7 Burning Questions Now That Emmy Voting Has Ended

Will “The Pitt” dominate? Who’ll be snubbed? Will James Burrows get one final nomination?

Euphoria The Pitt Widow's Bay
"Euphoria" (Credit: HBO), "The Pitt" (Credit: HBO Max), "Widow's Bay" (Credit: Apple TV)

On Monday, nomination voting ended for the 78th Primetime Emmy Awards. On July 8, nominations will be announced in about 120 categories, and we’ll have answers to a lot of mysteries that hang over this year’s awards race.

Until then, here are some of the biggest questions.

K Callan and Matthew Rhys in "Widow's Bay" Season 1, Episode 10 (Apple TV)
K Callan and Matthew Rhys in “Widow’s Bay” Season 1, Episode 10 (Apple TV)

What new shows will break into the top comedy category?

Six of the eight Outstanding Comedy Series nominees from last year are eligible again this year – and given that Emmy voters are creatures of habit, that could mean that “Abbott Elementary,” “The Bear,” “Hacks,” “Nobody Wants This,” “Only Murders in the Building” and “Shrinking” claim 75% of the category, leaving only two open slots for newcomers.

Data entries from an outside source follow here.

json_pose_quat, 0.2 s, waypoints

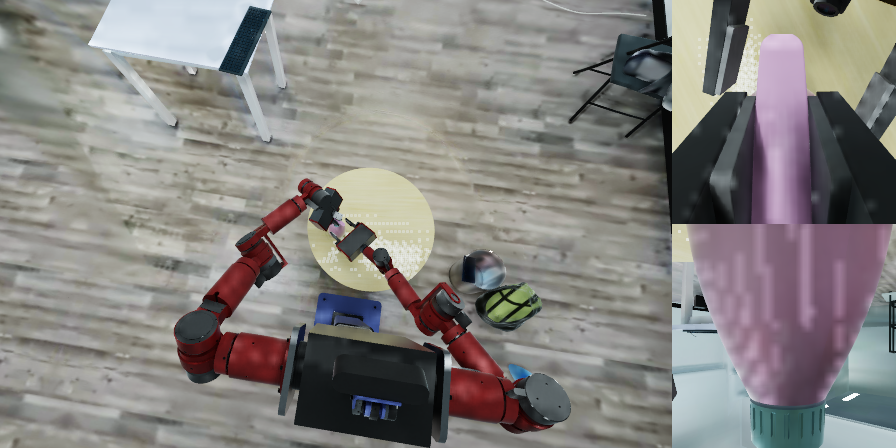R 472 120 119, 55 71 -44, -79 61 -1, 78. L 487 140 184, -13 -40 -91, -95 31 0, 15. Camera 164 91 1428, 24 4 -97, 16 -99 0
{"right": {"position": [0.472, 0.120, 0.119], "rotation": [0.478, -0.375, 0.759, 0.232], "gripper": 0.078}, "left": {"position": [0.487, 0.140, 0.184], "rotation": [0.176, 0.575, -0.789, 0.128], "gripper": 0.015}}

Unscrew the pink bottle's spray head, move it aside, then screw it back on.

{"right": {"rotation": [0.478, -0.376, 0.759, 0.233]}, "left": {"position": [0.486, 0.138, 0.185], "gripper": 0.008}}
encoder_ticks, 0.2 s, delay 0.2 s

But this is a strong year for freshman comedies, including “Margo’s Got Money Troubles,” “Widow’s Bay,” “Rooster,” “The Fall and Rise of Reggie Dinkins,” “The Chair Company,” “I Love LA,” “The Lowdown” and “Spider-Noir.” There’s also the return of “Jury Duty,” which was nominated for its first season in 2023, and the long-awaited third season of “The Comeback,” which did not earn a comedy series nomination for either Season 1 in 2005 or Season 2 in 2014.

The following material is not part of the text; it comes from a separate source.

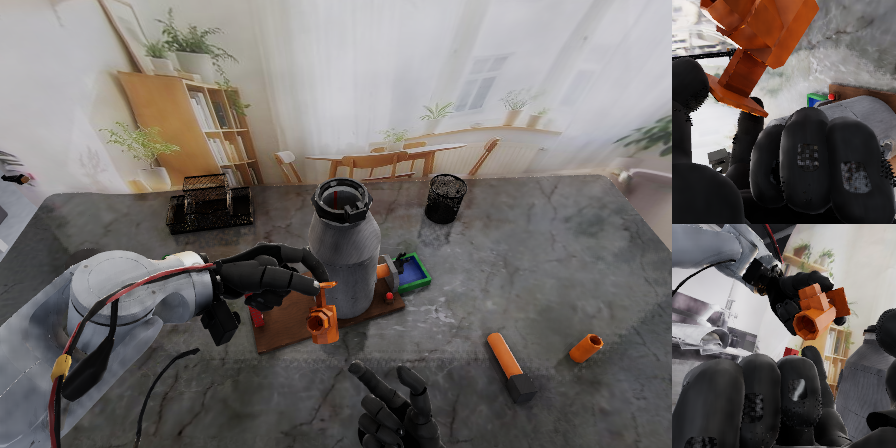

Over the past 10 years, the comedy-series category has averaged a little less than two first-year nominees each year, which means that six returning shows and two newcomers would be about right. But if the new shows have more strength than that, which may well be the case, which of last year’s nominees could fall out? “Nobody Wants This,” maybe? Or is “The Bear” vulnerable after winning in this category only three years ago but then dropping from 23 nominations and 10 wins in 2024 to 13 noms and 0 wins in 2025?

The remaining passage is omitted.